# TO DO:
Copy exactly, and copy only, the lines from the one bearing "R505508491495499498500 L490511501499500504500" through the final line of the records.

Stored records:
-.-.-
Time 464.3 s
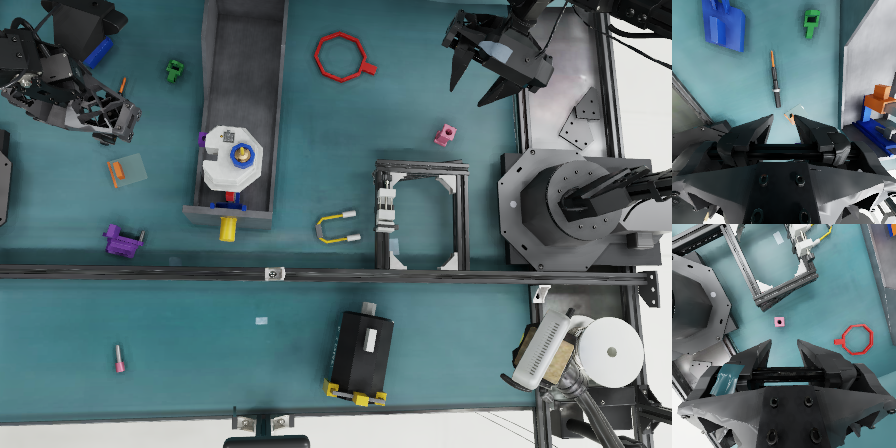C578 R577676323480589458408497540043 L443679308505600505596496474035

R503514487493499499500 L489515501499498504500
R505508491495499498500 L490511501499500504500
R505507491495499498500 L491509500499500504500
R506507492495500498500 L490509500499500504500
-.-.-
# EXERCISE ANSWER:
R505508491495499498500 L490511501499500504500
R505507491495499498500 L491509500499500504500
R506507492495500498500 L490509500499500504500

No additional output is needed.